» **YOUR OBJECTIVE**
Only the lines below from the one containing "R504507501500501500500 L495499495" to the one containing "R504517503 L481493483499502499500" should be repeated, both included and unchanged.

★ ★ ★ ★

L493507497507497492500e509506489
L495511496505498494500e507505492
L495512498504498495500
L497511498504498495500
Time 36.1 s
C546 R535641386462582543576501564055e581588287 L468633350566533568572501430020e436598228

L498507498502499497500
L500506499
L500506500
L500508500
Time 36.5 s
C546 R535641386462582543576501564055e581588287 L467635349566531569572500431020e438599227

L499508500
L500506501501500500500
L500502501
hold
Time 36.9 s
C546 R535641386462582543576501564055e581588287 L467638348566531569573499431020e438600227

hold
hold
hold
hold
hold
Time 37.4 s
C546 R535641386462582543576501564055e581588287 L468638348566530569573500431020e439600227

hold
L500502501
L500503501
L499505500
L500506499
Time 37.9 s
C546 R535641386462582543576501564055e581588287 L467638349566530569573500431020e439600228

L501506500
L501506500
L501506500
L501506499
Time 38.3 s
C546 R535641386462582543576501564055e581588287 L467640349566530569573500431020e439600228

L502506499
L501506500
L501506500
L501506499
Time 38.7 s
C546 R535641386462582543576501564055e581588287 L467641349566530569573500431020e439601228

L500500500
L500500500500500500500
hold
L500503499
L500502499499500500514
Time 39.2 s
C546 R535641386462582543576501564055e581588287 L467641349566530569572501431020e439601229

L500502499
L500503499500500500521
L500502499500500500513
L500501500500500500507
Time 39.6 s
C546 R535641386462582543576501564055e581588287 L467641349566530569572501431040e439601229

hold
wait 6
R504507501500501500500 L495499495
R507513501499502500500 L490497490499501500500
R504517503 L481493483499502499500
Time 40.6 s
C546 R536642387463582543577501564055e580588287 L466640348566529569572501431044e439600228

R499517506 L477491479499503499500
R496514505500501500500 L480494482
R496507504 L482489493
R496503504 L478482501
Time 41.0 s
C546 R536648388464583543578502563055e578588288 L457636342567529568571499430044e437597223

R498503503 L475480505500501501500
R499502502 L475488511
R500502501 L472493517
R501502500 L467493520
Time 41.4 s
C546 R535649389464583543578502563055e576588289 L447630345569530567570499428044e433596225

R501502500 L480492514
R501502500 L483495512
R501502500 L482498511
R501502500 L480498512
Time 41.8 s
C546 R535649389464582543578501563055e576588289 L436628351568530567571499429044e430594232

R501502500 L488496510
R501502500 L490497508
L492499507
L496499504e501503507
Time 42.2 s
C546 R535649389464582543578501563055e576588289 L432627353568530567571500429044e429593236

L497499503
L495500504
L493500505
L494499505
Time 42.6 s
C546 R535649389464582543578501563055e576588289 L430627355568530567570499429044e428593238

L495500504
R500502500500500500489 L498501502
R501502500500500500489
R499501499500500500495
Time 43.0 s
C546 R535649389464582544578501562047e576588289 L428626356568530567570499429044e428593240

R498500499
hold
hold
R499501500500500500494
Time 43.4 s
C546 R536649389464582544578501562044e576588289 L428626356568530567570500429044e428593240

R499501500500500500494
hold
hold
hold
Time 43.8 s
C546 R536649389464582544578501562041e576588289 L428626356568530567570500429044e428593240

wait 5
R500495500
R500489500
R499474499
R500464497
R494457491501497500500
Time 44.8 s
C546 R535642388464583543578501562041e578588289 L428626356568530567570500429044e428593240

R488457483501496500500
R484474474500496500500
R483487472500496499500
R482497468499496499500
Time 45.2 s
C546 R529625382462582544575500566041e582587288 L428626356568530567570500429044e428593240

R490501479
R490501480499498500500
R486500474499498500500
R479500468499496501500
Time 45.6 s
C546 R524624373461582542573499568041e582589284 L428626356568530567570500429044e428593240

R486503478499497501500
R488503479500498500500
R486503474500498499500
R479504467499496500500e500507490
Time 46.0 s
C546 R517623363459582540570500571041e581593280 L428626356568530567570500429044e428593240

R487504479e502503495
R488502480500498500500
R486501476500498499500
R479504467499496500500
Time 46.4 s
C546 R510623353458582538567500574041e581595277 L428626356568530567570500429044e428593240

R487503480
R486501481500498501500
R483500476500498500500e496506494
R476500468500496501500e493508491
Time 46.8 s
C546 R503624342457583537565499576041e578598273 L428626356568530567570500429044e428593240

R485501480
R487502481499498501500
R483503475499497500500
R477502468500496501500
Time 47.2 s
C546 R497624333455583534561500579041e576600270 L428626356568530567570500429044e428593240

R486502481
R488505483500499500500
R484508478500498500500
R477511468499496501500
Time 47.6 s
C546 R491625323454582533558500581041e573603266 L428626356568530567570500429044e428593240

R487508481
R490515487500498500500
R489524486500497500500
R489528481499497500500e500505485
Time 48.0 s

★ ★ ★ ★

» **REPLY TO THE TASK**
R504507501500501500500 L495499495
R507513501499502500500 L490497490499501500500
R504517503 L481493483499502499500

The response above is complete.